1 国境を越えた「ヒト」の円滑な移動のための条件整備

(1)観光、短期ビジネス等における円滑なヒトの移動

@ 問題のない国・地域に対する査証免除対象国の拡大【平成15年度以降逐次実施】
 現在、我が国を訪れる外国人旅行者は年間約500万人程度にすぎず、国際観光後進国であると言わざるを得ない状況にある。

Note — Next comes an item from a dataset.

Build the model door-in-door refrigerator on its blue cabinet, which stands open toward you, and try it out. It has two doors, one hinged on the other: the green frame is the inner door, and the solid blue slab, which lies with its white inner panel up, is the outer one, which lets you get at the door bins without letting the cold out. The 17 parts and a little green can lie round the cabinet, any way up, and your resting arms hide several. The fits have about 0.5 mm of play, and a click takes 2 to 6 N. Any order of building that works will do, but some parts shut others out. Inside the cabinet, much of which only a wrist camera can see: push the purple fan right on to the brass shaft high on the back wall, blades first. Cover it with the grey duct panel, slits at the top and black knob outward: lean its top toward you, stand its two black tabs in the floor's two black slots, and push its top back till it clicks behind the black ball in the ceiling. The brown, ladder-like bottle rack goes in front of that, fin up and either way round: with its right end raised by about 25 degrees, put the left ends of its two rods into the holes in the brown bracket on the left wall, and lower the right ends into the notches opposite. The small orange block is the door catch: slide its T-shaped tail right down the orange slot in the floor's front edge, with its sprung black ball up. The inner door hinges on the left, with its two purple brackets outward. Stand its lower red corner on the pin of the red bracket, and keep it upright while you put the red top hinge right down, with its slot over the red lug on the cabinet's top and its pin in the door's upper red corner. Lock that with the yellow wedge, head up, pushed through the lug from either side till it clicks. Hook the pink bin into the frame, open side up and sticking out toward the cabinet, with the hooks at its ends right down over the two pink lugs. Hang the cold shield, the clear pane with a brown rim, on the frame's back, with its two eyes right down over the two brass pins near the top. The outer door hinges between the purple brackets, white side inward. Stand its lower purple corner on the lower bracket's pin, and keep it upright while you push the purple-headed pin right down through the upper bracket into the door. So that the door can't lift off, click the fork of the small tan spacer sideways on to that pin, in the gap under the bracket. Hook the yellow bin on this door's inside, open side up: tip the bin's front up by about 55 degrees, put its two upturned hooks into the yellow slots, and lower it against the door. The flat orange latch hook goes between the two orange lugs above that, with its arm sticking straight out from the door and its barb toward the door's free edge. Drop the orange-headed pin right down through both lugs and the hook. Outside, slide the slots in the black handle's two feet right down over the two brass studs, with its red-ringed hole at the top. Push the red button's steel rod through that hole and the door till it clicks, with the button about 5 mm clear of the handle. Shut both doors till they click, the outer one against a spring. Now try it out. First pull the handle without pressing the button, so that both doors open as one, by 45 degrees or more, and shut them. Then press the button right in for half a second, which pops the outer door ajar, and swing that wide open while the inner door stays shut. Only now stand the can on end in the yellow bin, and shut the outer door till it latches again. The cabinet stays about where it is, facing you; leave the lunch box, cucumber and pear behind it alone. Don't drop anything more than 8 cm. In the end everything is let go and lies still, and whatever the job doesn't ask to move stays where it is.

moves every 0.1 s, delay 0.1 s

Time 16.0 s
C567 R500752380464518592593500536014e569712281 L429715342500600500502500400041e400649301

グローバリゼーションが進展し、国境を越えたヒトの移動がますます常態化する中で、今後、我が国が観光立国を実現していくためには、宿泊施設や交通網等のハード面だけでなく、査証・入国管理制度等のソフト面にわたるインフラの整備が必要である。  我が国の査証免除対象国は現在63か国・地域に限定されているが、人的交流の促進、観光立国等の観点から、不法就労、不法滞在、犯罪、テロ等に留意し、治安に影響を及ぼさないための措置等を講じつつ、問題のない国・地域に対する査証免除措置を拡大していくべきである。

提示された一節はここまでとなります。